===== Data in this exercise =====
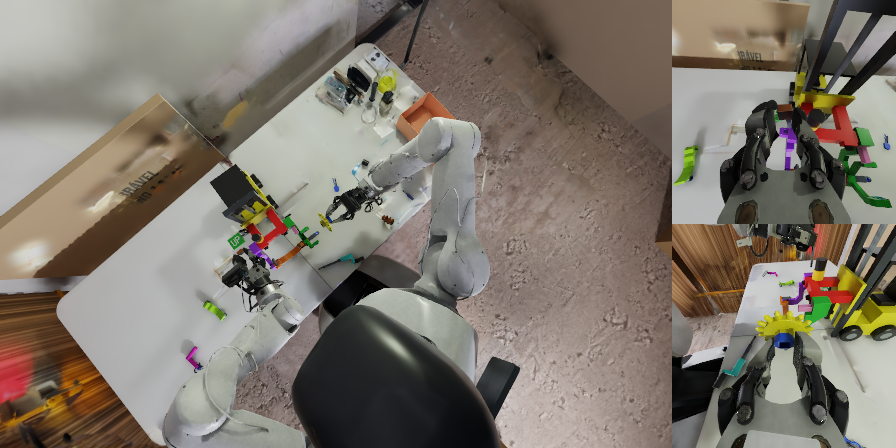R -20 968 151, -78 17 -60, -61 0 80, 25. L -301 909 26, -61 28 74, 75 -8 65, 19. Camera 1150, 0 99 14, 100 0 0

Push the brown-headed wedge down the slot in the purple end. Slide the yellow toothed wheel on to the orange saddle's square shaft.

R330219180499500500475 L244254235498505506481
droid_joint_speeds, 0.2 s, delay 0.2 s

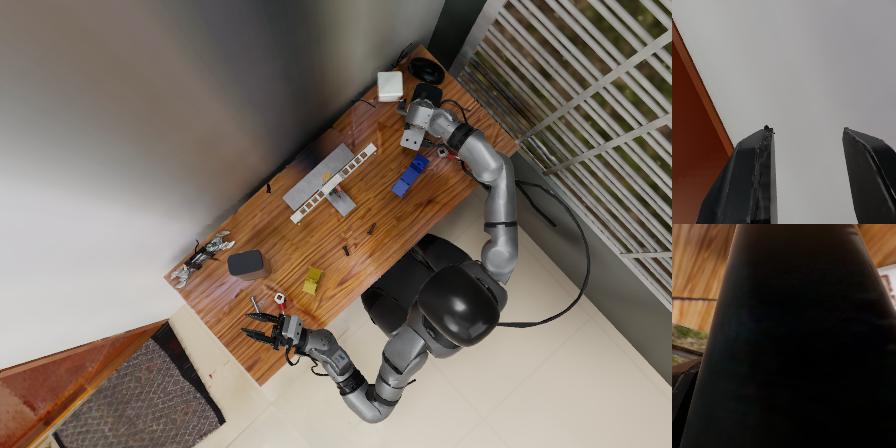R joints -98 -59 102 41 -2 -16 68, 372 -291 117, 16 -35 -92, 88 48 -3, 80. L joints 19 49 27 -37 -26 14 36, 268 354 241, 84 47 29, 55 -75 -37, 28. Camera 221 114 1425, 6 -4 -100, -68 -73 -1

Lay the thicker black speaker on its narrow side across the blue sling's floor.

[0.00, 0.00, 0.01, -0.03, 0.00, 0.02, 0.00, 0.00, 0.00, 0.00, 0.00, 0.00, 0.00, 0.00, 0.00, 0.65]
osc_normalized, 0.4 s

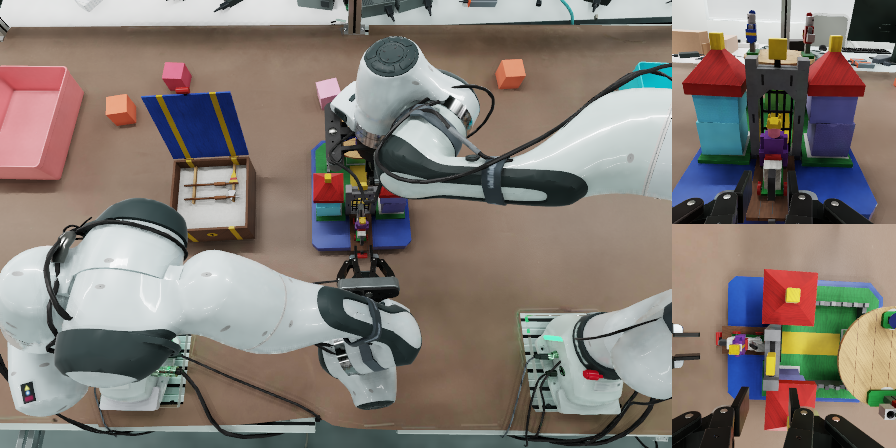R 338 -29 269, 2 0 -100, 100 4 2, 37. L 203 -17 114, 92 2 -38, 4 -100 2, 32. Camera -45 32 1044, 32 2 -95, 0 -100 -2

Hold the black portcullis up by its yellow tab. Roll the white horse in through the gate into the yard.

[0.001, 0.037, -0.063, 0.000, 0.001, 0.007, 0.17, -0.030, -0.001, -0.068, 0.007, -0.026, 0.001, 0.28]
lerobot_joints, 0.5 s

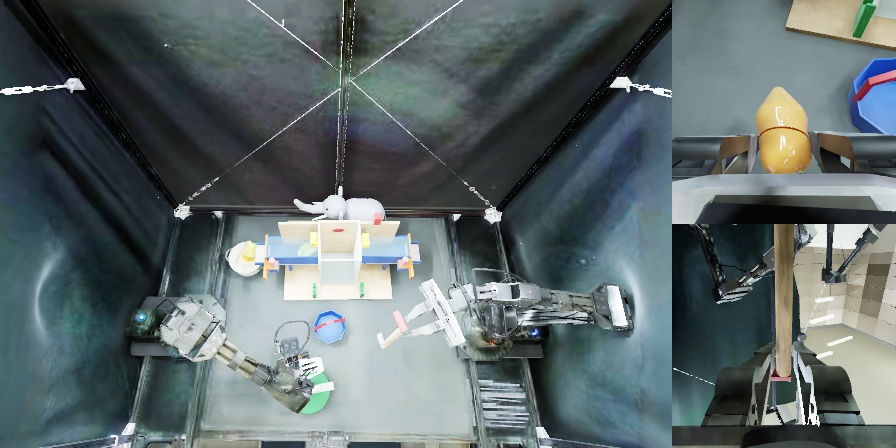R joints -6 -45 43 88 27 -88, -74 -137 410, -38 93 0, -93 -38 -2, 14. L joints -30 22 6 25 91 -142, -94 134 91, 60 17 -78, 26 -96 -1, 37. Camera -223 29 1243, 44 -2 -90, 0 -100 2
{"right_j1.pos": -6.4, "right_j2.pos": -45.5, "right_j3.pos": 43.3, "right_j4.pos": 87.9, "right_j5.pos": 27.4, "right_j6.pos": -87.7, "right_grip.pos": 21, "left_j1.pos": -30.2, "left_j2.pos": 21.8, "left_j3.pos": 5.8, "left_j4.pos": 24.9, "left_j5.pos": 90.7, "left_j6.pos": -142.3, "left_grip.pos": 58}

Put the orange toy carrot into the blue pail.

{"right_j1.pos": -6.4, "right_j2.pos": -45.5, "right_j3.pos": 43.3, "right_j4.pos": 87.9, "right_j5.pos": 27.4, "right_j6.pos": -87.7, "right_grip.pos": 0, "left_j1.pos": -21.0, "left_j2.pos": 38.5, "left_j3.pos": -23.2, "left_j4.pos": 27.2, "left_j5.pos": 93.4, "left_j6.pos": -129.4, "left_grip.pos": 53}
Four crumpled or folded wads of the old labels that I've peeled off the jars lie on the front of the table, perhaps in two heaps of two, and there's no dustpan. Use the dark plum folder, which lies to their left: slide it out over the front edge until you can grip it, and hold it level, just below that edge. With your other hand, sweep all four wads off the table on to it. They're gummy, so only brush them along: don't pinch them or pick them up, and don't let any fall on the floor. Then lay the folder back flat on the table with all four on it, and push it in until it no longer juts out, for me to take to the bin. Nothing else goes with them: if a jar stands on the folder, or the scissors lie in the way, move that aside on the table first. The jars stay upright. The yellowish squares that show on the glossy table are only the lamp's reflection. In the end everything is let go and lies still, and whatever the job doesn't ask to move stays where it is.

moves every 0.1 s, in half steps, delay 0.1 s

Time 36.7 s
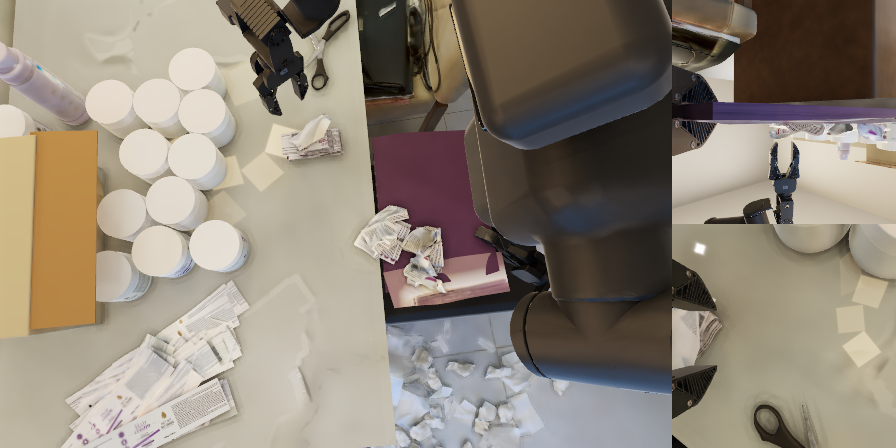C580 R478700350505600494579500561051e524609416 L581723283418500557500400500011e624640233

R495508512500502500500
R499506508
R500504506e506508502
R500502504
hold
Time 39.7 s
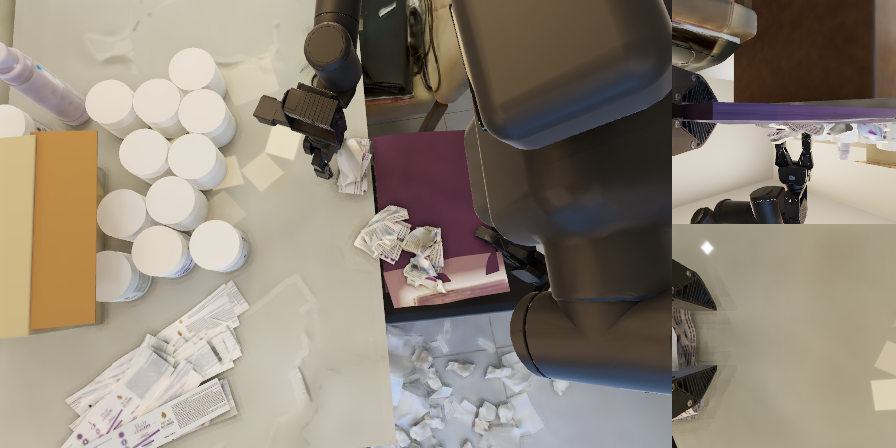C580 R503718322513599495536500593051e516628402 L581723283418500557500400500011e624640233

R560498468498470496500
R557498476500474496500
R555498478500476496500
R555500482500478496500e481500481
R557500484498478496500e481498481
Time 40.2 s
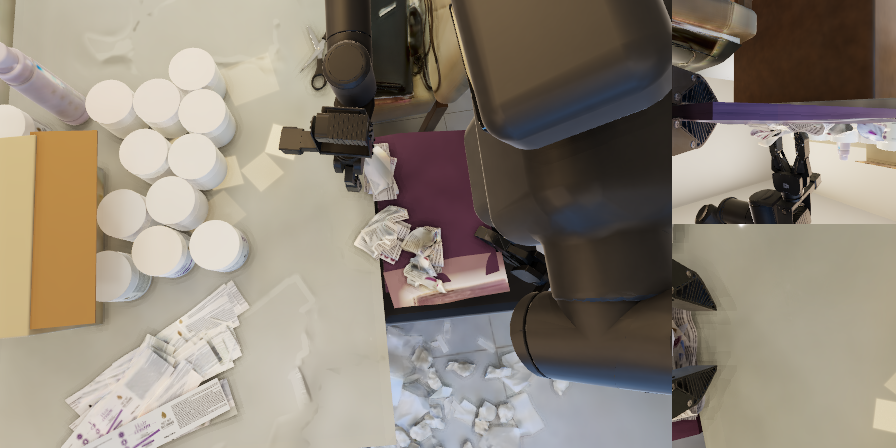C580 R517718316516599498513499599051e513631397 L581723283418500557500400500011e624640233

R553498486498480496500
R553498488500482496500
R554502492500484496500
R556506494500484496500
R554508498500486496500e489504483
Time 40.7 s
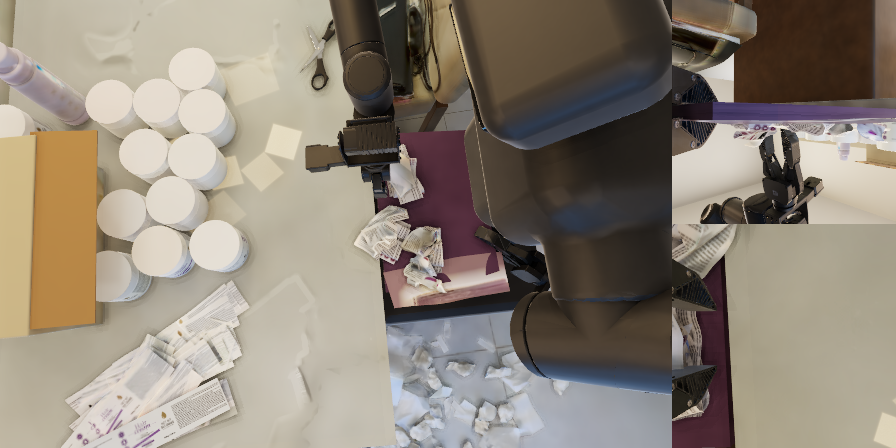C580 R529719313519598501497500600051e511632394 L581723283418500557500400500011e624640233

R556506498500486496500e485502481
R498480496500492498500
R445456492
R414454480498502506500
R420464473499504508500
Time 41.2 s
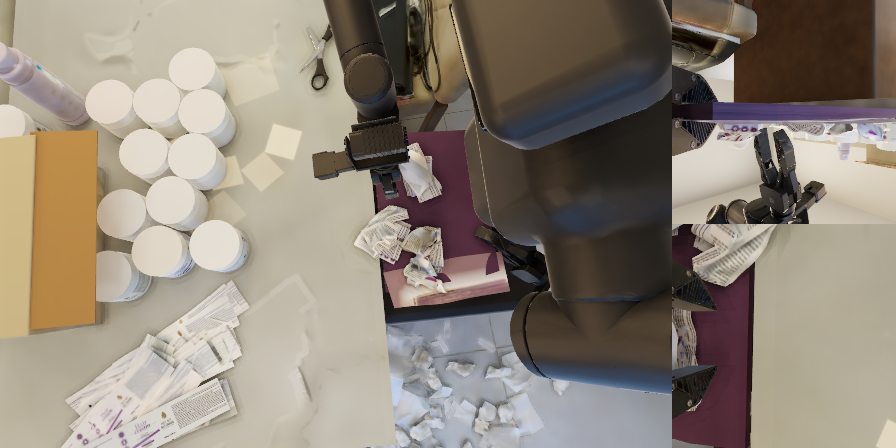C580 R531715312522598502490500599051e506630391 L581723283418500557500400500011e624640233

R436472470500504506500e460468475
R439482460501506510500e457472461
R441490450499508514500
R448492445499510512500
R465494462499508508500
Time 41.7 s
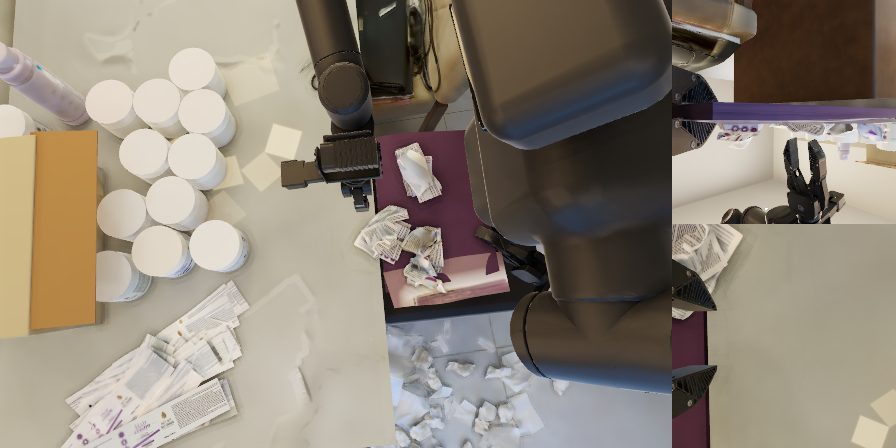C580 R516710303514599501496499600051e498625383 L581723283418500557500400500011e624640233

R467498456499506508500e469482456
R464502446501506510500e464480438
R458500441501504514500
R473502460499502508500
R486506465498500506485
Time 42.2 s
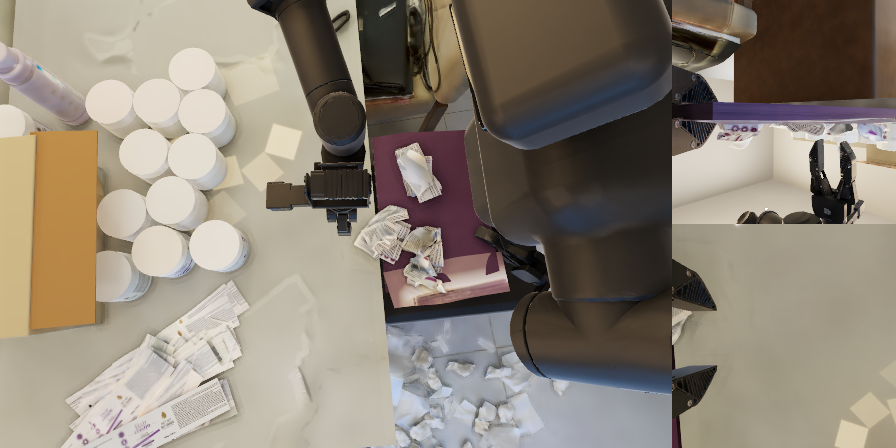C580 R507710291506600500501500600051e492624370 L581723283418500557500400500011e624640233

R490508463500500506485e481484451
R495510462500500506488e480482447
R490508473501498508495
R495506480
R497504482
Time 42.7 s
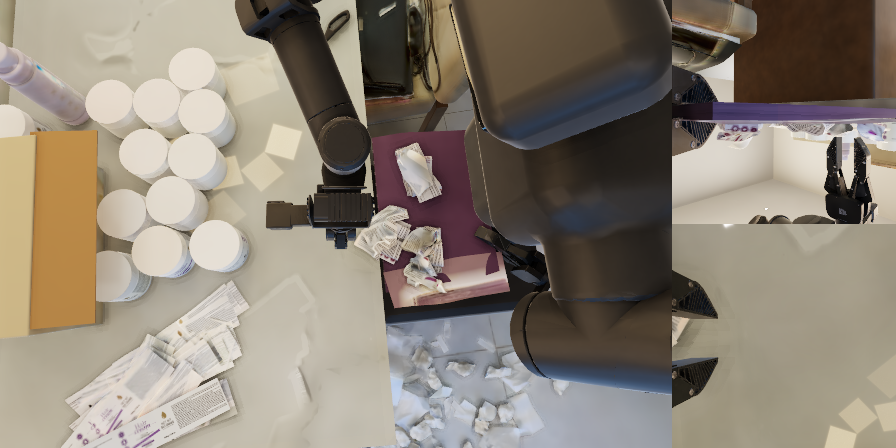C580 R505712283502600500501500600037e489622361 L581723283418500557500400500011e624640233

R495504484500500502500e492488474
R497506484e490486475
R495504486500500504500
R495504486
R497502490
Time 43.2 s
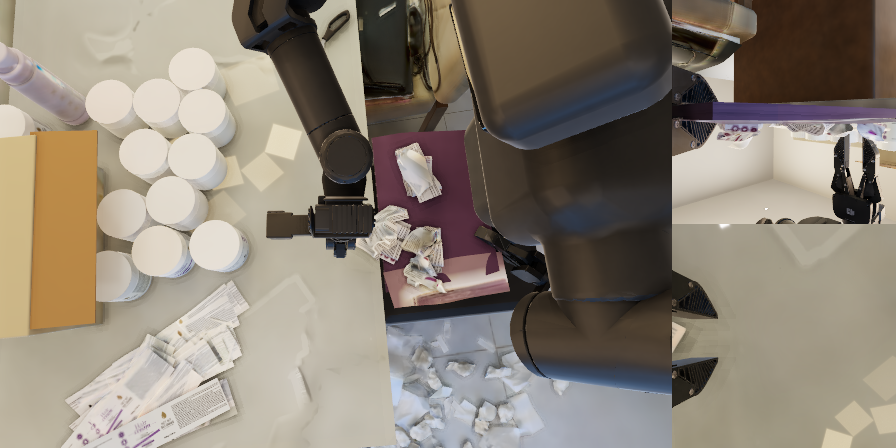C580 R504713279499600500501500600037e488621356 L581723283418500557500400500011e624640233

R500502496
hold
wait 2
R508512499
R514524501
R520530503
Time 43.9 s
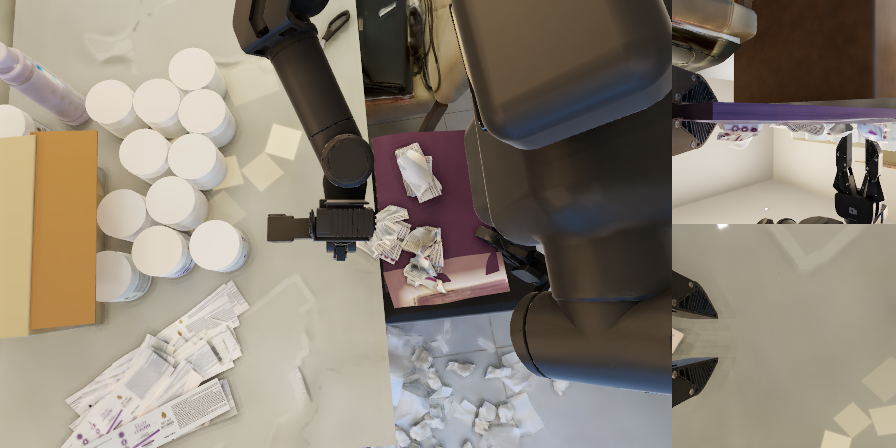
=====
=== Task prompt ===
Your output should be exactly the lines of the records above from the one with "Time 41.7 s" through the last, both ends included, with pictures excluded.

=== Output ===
Time 41.7 s
C580 R516710303514599501496499600051e498625383 L581723283418500557500400500011e624640233

R467498456499506508500e469482456
R464502446501506510500e464480438
R458500441501504514500
R473502460499502508500
R486506465498500506485
Time 42.2 s
C580 R507710291506600500501500600051e492624370 L581723283418500557500400500011e624640233

R490508463500500506485e481484451
R495510462500500506488e480482447
R490508473501498508495
R495506480
R497504482
Time 42.7 s
C580 R505712283502600500501500600037e489622361 L581723283418500557500400500011e624640233

R495504484500500502500e492488474
R497506484e490486475
R495504486500500504500
R495504486
R497502490
Time 43.2 s
C580 R504713279499600500501500600037e488621356 L581723283418500557500400500011e624640233

R500502496
hold
wait 2
R508512499
R514524501
R520530503
Time 43.9 s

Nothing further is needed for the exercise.